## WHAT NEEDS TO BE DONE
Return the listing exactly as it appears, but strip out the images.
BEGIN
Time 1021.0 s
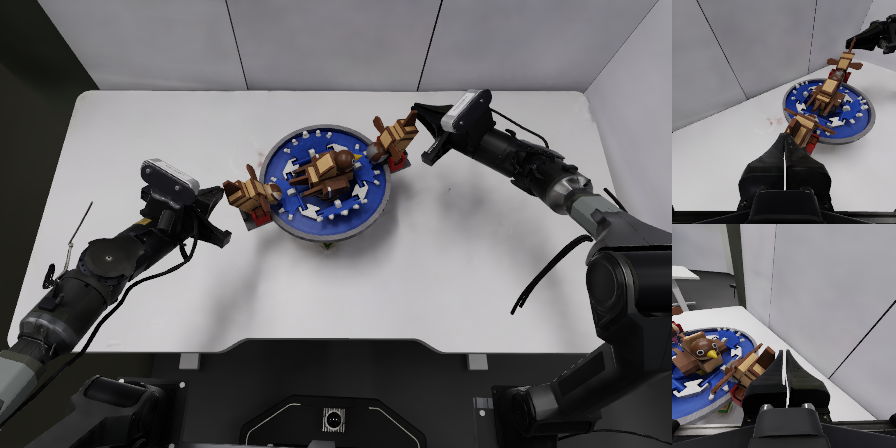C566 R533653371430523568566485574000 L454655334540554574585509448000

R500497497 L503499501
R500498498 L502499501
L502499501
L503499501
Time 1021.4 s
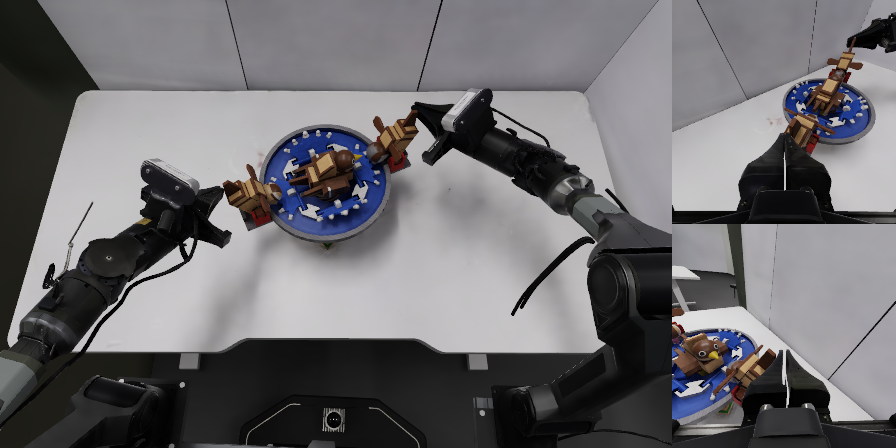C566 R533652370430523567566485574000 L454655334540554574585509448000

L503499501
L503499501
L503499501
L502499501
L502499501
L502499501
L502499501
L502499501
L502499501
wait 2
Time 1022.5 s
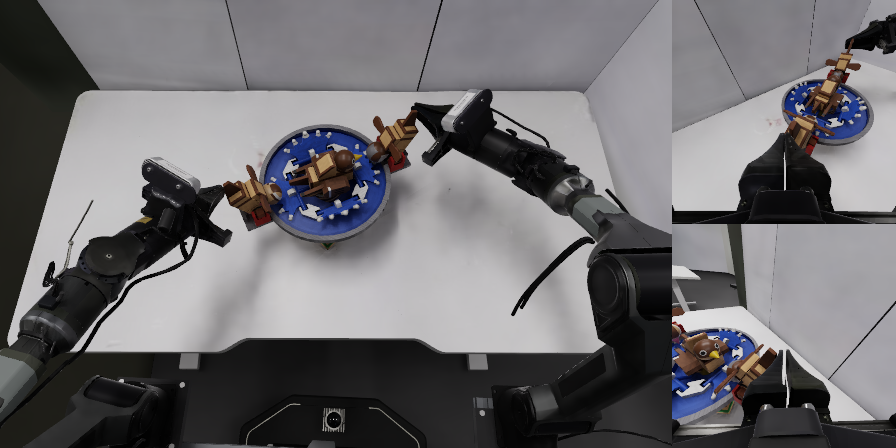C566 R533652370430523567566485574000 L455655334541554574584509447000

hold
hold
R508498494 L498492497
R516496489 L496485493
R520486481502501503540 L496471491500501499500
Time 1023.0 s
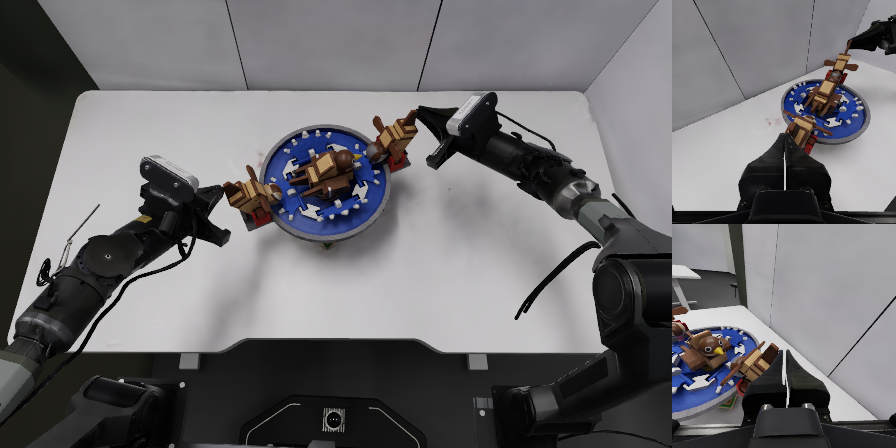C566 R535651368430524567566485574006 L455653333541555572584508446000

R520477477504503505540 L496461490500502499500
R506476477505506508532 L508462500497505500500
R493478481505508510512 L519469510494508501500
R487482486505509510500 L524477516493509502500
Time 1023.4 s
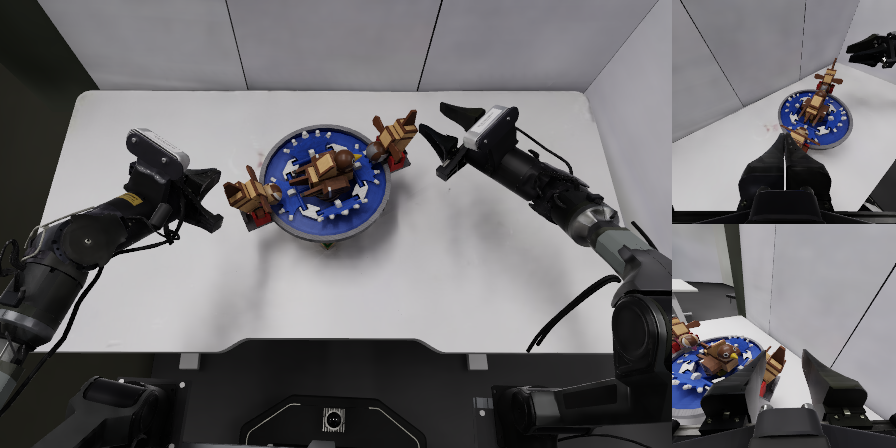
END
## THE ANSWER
Time 1021.0 s
C566 R533653371430523568566485574000 L454655334540554574585509448000

R500497497 L503499501
R500498498 L502499501
L502499501
L503499501
Time 1021.4 s
C566 R533652370430523567566485574000 L454655334540554574585509448000

L503499501
L503499501
L503499501
L502499501
L502499501
L502499501
L502499501
L502499501
L502499501
wait 2
Time 1022.5 s
C566 R533652370430523567566485574000 L455655334541554574584509447000

hold
hold
R508498494 L498492497
R516496489 L496485493
R520486481502501503540 L496471491500501499500
Time 1023.0 s
C566 R535651368430524567566485574006 L455653333541555572584508446000

R520477477504503505540 L496461490500502499500
R506476477505506508532 L508462500497505500500
R493478481505508510512 L519469510494508501500
R487482486505509510500 L524477516493509502500
Time 1023.4 s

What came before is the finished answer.